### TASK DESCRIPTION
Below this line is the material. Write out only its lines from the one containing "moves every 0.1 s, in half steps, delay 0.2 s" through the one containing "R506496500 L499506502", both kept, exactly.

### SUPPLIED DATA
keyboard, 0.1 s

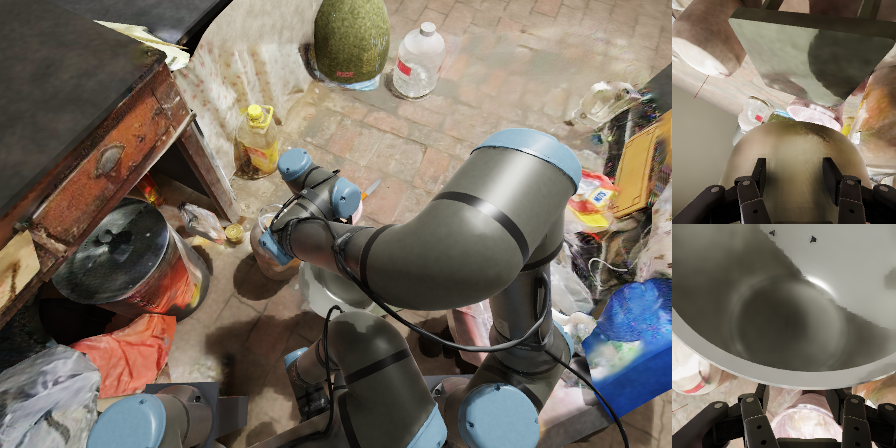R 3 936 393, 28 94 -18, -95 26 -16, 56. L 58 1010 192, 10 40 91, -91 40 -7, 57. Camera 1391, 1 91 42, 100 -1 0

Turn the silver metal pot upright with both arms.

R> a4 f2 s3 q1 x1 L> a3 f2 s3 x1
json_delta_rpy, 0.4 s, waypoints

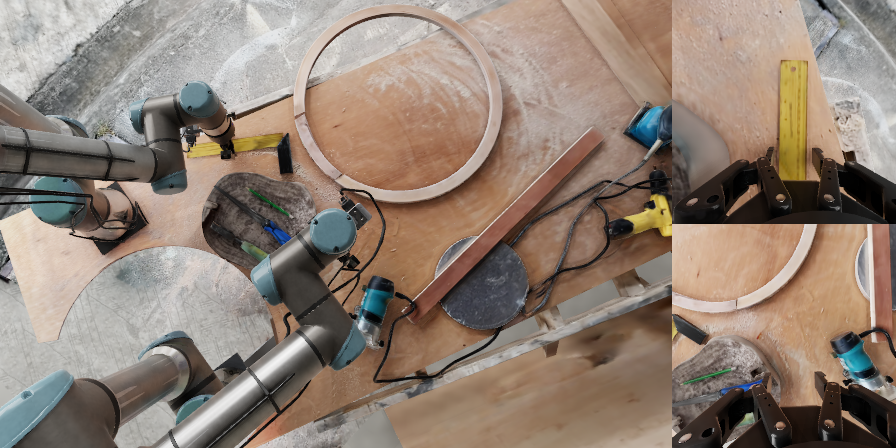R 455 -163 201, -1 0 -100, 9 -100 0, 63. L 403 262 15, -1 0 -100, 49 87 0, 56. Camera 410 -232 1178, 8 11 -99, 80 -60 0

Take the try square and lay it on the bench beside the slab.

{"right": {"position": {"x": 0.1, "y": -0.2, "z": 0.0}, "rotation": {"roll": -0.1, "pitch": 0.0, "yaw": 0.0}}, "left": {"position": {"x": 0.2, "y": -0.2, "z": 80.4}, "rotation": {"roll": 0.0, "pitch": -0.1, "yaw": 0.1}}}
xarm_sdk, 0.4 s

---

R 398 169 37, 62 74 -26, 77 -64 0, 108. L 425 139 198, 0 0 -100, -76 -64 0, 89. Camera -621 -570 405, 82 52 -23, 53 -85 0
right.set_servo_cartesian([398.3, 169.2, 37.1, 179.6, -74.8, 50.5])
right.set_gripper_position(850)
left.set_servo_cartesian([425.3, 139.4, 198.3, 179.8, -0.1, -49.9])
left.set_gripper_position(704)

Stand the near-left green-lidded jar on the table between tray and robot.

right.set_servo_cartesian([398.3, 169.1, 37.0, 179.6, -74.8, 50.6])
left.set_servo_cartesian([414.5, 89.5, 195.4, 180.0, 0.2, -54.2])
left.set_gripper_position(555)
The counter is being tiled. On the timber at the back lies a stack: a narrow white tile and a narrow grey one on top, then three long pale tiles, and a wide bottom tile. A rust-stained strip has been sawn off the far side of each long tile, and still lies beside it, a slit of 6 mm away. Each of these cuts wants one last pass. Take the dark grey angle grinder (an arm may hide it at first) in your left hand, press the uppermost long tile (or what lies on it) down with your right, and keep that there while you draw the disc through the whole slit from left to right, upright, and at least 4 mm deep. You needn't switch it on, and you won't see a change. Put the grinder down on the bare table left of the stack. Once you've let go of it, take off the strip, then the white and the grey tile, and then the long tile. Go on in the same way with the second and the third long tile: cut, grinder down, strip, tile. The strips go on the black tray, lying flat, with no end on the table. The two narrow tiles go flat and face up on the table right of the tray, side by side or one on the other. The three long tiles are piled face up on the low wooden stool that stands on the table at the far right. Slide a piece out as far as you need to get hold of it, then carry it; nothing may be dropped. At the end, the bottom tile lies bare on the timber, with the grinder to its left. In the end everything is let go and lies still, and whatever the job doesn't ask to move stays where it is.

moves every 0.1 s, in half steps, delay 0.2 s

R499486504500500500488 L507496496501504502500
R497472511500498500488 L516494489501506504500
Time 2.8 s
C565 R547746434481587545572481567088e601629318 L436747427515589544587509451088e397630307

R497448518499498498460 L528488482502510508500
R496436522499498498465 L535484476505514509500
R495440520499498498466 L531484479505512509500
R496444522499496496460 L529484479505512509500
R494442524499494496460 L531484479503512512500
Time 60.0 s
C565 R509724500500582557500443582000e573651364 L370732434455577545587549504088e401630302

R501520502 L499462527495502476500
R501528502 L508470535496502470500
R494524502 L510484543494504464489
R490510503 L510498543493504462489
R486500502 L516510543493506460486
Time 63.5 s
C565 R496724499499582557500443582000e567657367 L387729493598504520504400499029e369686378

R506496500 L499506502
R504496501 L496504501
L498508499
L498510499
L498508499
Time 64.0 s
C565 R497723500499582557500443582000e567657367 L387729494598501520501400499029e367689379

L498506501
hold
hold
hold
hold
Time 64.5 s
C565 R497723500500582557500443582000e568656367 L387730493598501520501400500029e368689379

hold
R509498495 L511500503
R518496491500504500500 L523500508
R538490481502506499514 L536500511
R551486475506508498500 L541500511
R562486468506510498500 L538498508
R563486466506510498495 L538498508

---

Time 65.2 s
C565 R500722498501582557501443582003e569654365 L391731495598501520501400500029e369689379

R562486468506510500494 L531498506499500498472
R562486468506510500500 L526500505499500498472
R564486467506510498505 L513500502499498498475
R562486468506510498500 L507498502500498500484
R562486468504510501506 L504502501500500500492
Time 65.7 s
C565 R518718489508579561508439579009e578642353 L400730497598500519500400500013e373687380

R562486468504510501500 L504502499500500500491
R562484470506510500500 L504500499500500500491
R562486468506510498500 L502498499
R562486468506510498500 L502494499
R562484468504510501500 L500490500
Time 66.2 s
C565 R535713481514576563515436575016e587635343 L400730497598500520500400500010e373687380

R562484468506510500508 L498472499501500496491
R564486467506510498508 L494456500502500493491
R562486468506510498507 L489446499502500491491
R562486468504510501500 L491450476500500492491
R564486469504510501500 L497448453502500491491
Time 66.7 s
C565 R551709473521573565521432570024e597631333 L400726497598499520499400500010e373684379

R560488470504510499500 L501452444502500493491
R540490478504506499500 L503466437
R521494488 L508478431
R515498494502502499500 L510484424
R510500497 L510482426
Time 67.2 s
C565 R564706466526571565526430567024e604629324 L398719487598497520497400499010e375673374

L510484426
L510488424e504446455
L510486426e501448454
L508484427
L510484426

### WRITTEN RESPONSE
moves every 0.1 s, in half steps, delay 0.2 s

R499486504500500500488 L507496496501504502500
R497472511500498500488 L516494489501506504500
Time 2.8 s
C565 R547746434481587545572481567088e601629318 L436747427515589544587509451088e397630307

R497448518499498498460 L528488482502510508500
R496436522499498498465 L535484476505514509500
R495440520499498498466 L531484479505512509500
R496444522499496496460 L529484479505512509500
R494442524499494496460 L531484479503512512500
Time 60.0 s
C565 R509724500500582557500443582000e573651364 L370732434455577545587549504088e401630302

R501520502 L499462527495502476500
R501528502 L508470535496502470500
R494524502 L510484543494504464489
R490510503 L510498543493504462489
R486500502 L516510543493506460486
Time 63.5 s
C565 R496724499499582557500443582000e567657367 L387729493598504520504400499029e369686378

R506496500 L499506502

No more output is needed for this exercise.